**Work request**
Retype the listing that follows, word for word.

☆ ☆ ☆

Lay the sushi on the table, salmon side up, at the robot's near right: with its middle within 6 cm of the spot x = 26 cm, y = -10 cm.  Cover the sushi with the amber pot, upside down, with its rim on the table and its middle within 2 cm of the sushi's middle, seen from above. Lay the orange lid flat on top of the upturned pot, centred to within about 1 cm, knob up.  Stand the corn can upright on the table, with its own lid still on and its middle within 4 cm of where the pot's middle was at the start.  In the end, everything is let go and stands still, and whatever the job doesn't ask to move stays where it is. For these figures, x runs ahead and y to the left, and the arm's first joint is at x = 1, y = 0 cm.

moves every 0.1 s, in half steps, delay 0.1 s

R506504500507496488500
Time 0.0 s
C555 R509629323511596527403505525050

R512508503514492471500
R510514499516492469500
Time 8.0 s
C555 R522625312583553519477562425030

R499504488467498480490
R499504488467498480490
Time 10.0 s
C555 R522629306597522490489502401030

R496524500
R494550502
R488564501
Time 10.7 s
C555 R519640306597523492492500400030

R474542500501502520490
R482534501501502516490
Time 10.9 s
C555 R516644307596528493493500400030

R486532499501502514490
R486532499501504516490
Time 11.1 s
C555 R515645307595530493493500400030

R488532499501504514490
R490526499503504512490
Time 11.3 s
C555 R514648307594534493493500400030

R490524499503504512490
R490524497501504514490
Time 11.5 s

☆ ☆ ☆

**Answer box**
Lay the sushi on the table, salmon side up, at the robot's near right: with its middle within 6 cm of the spot x = 26 cm, y = -10 cm.  Cover the sushi with the amber pot, upside down, with its rim on the table and its middle within 2 cm of the sushi's middle, seen from above. Lay the orange lid flat on top of the upturned pot, centred to within about 1 cm, knob up.  Stand the corn can upright on the table, with its own lid still on and its middle within 4 cm of where the pot's middle was at the start.  In the end, everything is let go and stands still, and whatever the job doesn't ask to move stays where it is. For these figures, x runs ahead and y to the left, and the arm's first joint is at x = 1, y = 0 cm.

moves every 0.1 s, in half steps, delay 0.1 s

R506504500507496488500
Time 0.0 s
C555 R509629323511596527403505525050

R512508503514492471500
R510514499516492469500
Time 8.0 s
C555 R522625312583553519477562425030

R499504488467498480490
R499504488467498480490
Time 10.0 s
C555 R522629306597522490489502401030

R496524500
R494550502
R488564501
Time 10.7 s
C555 R519640306597523492492500400030

R474542500501502520490
R482534501501502516490
Time 10.9 s
C555 R516644307596528493493500400030

R486532499501502514490
R486532499501504516490
Time 11.1 s
C555 R515645307595530493493500400030

R488532499501504514490
R490526499503504512490
Time 11.3 s
C555 R514648307594534493493500400030

R490524499503504512490
R490524497501504514490
Time 11.5 s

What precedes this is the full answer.